IAG Backs Arbiter’s Iberia Job-Cuts Plan After Compromise on Pay

British Airways (IAG) parent IAG backed a mediator’s plan for about 3,140 job cuts at unprofitable Spanish unit Iberia after offering concessions that won union backing.

IAG’s board voted to approve a deal that pares job losses from the 3,807 it had pledged to drive through in the absence of a negotiated settlement, according to a statement today. Most labor groups accepted a package that also prunes pay cuts and shortens a salary freeze, though pilots have yet to sign up.

IAG Chief Executive Officer Willie Walsh is seeking a 600 million-euro ($780 million) earnings turnaround at Iberia by 2015 after the Madrid-based business propelled Europe’s third- largest airline group to an operating loss of 23 million euros last year. The plan proposed by Spanish mediator Gregorio Tudela would cut pay as much as 14 percent, with no raise before 2016.

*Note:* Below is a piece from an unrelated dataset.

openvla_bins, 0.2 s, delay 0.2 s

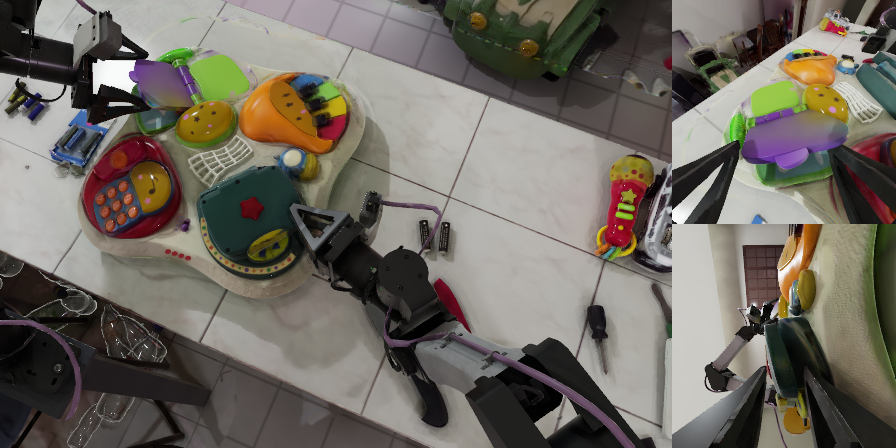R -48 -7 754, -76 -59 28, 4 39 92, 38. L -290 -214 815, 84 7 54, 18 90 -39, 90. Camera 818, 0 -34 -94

“If accepted by the unions, this would see an end to strikes at Iberia and lead to a smoother turnaround,” said James Hollins, a London-based analyst at Investec with a “buy” rating on IAG stock. “Salary cuts should ensure that there is no slippage in timing of driving Iberia back to profitability.”

Shares of IAG, as International Consolidated Airlines Group SA is known, closed 0.2 percent lower at 245.70 pence in London. They’ve gained 33 percent this year, valuing the company at 4.56 billion pounds ($6.8 billion).

Ratification Required

Unions still have to submit the proposal to members for ratification, Manuel Atienza, a spokesman for the UGT union, said by telephone, while the Sepla pilots’ body hasn’t indicated whether it will back the deal. Labor groups will discuss details over the next 48 hours before meeting the mediator and Iberia management on March 13 to formally endorse the terms, he said.

The job cuts match the number of posts Walsh had initially stipulated must go as part of a negotiated deal including lower pay, before saying the equivalent of more than 3,800 would need to be cut when talks on staffing levels and contracts failed.

Atienza added that the workforce reduction is acceptable “because of the new conditions.” IAG agreed to fund redundancies by dropping a planned link to productivity gains, while salaries will be reduced by 14 percent for pilots and cabin crew and 7 percent for ground staff, down from as much as 35 percent under previous offers, which also sought to freeze pay until 2017.

To improve IAG’s financial performance in Spain, Walsh last year established a new unit Iberia Express, with less-generous contracts, and that business has been profitable.

The CEO also initiated a takeover bid for Barcelona-based discount carrier Vueling Airlines SA. (VLG) The Vueling board last week rejected a 7 euros-a-share proposal that IAG made for the 54.14 percent of stock it does not already own.